Actions thématiques régionales : 25 à 30 sujets supplémentaires#

Au-delà des cinq actions systématiques, les DREAL doivent sélectionner des actions thématiques dans cinq catégories. Les substances chimiques couvrent l'application du règlement REACH sur les autorisations chromate, la classification CLP des mélanges dangereux et le règlement biocides. La sécurité couvre les certificats de qualification gaz, le maintien en condition des sites Seveso et les contrôles ATEX. Les rejets traitent de la gestion quantitative de l'eau agricole et des fuites de méthane sur les installations gazières au titre du règlement UE 2024/1787. Les déchets couvrent la prévention incendie sur les centres de transit-tri, les fuites de gaz à effet de serre des installations de stockage et la sécurité des déchets d'extraction. Les obligations REP couvrent la reprise des déchets dangereux par les distributeurs et le déploiement de la vaisselle réutilisable.

Pour un exploitant donné, le cumul des actions systématiques et thématiques peut représenter plusieurs visites annuelles selon la nature de l'installation et son histoire d'inspection. Un site Seveso seuil haut traitant des PFAS et exploitant une chaudière 50 MW peut combiner trois actions systématiques sur la même année, ce qui démultiplie la pression administrative et le coût de mise en conformité.

Risque inspection pour les exploitants : la cartographie 2026#

À la lecture de l'instruction, trois profils d'exploitants concentrent le risque inspection 2026. Les entrepôts logistiques rubrique 1510 stockant plus de 50 000 m³ de matières combustibles, particulièrement ceux qui n'ont pas encore intégré les obligations post-Lubrizol dans leurs procédures. Les industriels chimistes, papetiers, métallurgistes et électronique présentant des rejets aqueux PFAS identifiés par la campagne 2024-2025. Les acteurs des filières DEEE, VHU et batteries, en particulier les opérateurs récemment installés et les sites de transit-tri non couverts par une convention éco-organisme.

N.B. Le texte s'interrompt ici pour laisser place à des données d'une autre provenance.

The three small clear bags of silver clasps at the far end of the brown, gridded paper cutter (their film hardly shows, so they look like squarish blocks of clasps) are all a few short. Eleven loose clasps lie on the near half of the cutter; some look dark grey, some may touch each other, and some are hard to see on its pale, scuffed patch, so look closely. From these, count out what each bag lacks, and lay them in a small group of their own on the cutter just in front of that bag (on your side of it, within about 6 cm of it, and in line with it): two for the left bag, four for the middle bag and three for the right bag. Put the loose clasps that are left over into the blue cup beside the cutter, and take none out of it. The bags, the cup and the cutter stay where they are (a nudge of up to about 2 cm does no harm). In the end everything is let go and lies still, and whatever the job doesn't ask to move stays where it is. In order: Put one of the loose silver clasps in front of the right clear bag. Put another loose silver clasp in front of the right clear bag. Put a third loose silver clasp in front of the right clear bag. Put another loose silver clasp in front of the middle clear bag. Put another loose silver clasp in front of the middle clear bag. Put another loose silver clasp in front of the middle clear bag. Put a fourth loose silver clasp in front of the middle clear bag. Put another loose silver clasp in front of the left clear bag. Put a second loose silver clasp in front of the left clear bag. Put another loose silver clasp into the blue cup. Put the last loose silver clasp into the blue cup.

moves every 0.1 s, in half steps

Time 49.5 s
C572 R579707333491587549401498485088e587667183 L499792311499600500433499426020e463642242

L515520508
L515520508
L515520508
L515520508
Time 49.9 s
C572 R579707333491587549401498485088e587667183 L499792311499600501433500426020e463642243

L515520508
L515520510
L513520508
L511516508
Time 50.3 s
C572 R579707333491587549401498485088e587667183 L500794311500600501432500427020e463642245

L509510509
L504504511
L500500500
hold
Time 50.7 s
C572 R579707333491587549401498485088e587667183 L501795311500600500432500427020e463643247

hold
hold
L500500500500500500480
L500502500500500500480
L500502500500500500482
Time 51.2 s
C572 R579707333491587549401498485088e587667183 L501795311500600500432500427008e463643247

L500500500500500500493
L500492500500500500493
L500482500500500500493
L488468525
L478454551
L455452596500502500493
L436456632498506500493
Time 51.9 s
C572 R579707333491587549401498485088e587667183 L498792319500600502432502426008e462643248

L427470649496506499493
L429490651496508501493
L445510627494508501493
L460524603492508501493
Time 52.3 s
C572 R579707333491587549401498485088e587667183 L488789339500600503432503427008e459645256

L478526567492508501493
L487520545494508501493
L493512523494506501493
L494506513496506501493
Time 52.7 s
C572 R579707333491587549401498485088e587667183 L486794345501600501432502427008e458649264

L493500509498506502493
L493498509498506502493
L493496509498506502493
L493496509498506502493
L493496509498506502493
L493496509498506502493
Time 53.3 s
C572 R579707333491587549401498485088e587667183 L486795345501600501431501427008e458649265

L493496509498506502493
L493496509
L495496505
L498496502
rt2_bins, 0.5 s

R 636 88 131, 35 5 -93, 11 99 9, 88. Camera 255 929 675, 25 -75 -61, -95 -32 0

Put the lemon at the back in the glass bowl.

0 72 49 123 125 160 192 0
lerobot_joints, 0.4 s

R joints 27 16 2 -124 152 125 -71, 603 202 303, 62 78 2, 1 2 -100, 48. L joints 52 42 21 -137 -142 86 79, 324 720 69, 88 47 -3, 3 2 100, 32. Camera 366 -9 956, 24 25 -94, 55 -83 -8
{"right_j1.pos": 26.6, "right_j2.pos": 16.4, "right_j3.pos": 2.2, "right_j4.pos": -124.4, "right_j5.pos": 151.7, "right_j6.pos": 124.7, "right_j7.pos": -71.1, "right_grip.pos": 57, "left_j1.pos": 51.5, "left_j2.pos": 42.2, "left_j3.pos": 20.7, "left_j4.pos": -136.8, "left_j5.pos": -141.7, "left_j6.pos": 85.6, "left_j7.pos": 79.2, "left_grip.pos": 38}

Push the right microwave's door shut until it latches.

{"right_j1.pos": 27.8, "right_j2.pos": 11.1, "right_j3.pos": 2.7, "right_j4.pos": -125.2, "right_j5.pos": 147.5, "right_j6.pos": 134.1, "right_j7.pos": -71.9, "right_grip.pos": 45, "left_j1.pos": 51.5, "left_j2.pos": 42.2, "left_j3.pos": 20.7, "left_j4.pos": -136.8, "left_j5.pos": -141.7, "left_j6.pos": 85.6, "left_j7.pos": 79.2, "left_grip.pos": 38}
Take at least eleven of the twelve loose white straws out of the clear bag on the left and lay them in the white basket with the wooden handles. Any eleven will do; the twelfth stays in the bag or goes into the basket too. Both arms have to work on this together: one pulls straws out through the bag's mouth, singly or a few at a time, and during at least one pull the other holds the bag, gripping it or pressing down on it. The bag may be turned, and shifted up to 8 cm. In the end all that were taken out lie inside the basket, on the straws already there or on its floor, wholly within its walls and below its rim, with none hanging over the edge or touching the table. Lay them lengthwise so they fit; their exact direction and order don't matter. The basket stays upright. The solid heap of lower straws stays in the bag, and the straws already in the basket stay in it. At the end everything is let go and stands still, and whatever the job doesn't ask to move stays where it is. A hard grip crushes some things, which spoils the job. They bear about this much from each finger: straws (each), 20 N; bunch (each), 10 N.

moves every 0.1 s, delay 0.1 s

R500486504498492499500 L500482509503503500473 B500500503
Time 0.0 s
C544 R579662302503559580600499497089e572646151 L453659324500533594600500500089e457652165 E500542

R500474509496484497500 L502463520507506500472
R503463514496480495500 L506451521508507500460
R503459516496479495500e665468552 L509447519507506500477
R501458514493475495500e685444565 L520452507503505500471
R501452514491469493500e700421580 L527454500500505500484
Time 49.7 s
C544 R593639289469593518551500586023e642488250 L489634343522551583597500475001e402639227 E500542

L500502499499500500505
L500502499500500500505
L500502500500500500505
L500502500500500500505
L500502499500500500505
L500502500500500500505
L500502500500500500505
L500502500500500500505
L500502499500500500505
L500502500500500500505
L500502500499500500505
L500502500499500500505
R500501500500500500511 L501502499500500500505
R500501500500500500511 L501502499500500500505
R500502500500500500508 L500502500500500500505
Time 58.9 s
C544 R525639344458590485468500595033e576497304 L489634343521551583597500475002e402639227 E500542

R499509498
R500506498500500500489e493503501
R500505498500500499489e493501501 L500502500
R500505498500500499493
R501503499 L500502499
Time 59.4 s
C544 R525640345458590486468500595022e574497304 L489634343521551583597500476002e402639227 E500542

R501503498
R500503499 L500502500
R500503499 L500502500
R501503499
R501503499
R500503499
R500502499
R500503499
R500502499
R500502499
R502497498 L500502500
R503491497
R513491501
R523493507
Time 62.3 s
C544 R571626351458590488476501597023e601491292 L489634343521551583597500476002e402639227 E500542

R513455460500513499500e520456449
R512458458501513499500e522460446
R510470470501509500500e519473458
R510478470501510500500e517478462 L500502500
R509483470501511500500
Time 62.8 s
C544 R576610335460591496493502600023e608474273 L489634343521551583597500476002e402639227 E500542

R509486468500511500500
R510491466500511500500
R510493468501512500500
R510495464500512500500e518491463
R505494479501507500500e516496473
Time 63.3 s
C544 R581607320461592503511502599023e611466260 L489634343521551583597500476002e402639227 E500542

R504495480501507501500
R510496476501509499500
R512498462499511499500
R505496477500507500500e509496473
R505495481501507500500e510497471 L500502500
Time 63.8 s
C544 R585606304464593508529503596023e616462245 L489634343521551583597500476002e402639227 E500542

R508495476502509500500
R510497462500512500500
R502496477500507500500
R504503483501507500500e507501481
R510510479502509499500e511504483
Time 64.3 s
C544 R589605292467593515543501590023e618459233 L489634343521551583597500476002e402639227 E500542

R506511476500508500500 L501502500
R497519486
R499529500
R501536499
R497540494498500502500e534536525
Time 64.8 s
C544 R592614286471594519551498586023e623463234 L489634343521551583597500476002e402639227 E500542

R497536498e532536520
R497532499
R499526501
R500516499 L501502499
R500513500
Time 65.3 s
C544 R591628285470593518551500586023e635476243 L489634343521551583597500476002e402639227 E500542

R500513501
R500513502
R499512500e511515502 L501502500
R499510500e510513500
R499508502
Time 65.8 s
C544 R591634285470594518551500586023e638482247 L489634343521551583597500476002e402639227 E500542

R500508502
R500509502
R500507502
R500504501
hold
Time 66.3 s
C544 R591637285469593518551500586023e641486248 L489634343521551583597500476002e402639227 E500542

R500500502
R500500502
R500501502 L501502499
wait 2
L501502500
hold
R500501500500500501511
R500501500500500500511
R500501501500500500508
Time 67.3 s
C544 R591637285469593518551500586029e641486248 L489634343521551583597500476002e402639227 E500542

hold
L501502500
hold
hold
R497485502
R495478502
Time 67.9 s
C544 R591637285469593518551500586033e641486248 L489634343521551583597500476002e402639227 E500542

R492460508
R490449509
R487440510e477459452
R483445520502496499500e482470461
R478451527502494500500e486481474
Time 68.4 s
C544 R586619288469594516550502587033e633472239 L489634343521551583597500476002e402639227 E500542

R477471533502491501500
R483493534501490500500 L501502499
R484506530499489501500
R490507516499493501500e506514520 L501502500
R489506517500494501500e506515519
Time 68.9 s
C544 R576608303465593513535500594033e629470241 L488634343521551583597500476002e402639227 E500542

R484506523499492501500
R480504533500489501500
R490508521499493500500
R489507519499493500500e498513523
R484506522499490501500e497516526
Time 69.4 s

Les sites Seveso seuil haut restent surveillés au titre des actions Seveso classiques, complémentaires de cette instruction. Les exploitants de combustions inférieures à 50 MW sortent du périmètre rubrique 3110 mais peuvent être ciblés sur les autres axes selon leur profil.

La préparation passe par trois actions concrètes. Faire un état des lieux interne sur les obligations relevant des cinq axes, en confrontant les exigences arrêtées préfectorales aux pratiques effectives. Reconstituer la documentation traçable, avec inventaires datés, plans d'action chiffrés, mémoires de réhabilitation actualisés. Anticiper les écarts identifiés en interne en saisissant la DREAL en porter à connaissance, démarche désormais sécurisée par la jurisprudence Conseil d'État du 28 mars 2026 qui clarifie le silence préfectoral.

Le coût de la non-conformité dépasse largement la stricte amende administrative. Refus d'extension d'autorisation, prescriptions complémentaires coûteuses, contentieux pénal en cas de pollution avérée, exclusion des appels d'offres publics intégrant des clauses environnementales : la matérialisation du risque inspection construit un effet boule de neige que peu d'exploitants peuvent absorber sereinement. L'instruction du 23 décembre 2025 donne le tempo. À chacun de se positionner.